I went to the doctor today.
Doc: Hi there! So you’re here for your annual… would you like STD testing?
Me: No thanks, I’m good.
Doc: Do you have any partners?
Me: Yes… Actually, we got married this year. [raise hand to show ring, smile awkwardly]
Doc: Congratulations! Are you planning to have kids?
Me: Uh.. we’ve talked about it… but we’re not trying or anything…
Doc: Well, don’t stress about it, but if you wait much longer you might want to think about freezing some embryos.
Didn’t see that coming. I wonder if all 30-somethings get the same thirty second STD to frozen embryo (or egg) talk. I thought embryo freezing was mostly for the wealthy celebrity-types (looking at you Sophia Vergara and ex-fiance Nick Loeb).

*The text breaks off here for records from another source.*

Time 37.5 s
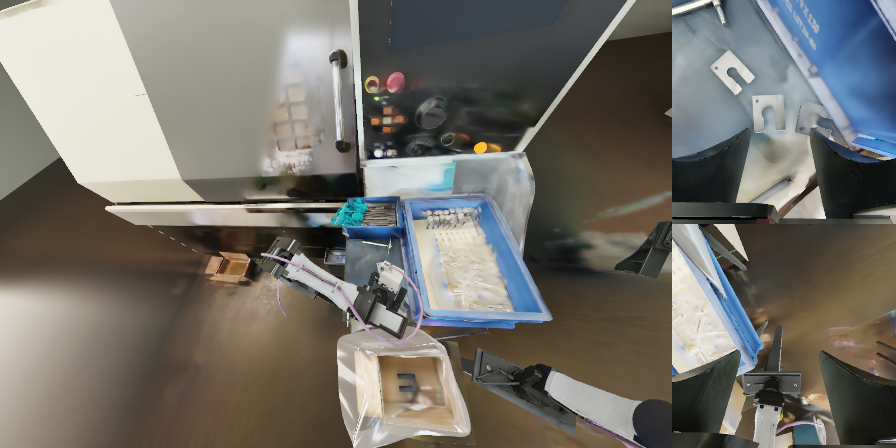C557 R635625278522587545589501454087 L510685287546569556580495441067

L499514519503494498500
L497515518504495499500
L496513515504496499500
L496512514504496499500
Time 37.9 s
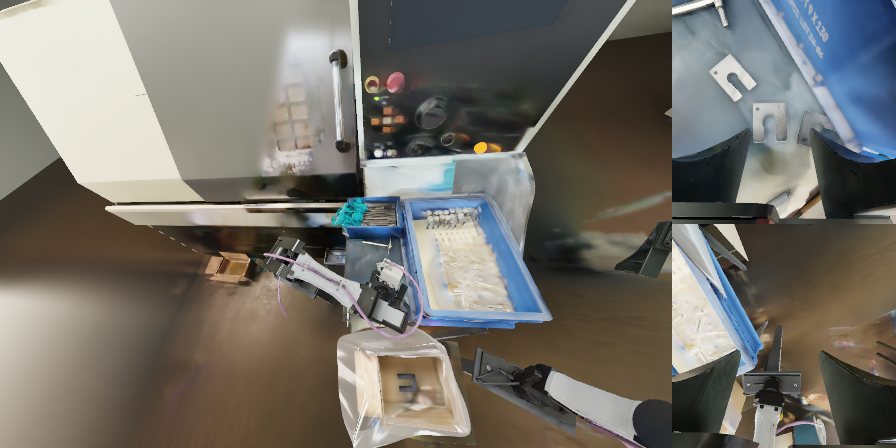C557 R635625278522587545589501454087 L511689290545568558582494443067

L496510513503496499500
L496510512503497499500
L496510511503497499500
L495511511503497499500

A quick Google search seems to indicate that “banking” as it’s called appears to be gaining in accessibility and popularity. Prime candidates for banking include women wanting to delay childbearing for various reasons, and women diagnosed with cancer. The numbers seem to suggest that the frozen embryos have a better viability success rate when compared to thawing and fertilizing a frozen egg. But for women without a male partner or sperm donor, or who for whatever reason don’t want to mix before freezing– know that there are many factors that could be skewing these numbers. And some banking centers report pregnancy rates via frozen eggs as being just as good as via frozen embryos.
Costs total roughly in the $5-10k range for freezing of the embryos/eggs, $500 per year storage fee, and $5k to thaw. Rumor has it that some insurances may even provide coverage, but I didn’t look that far into it.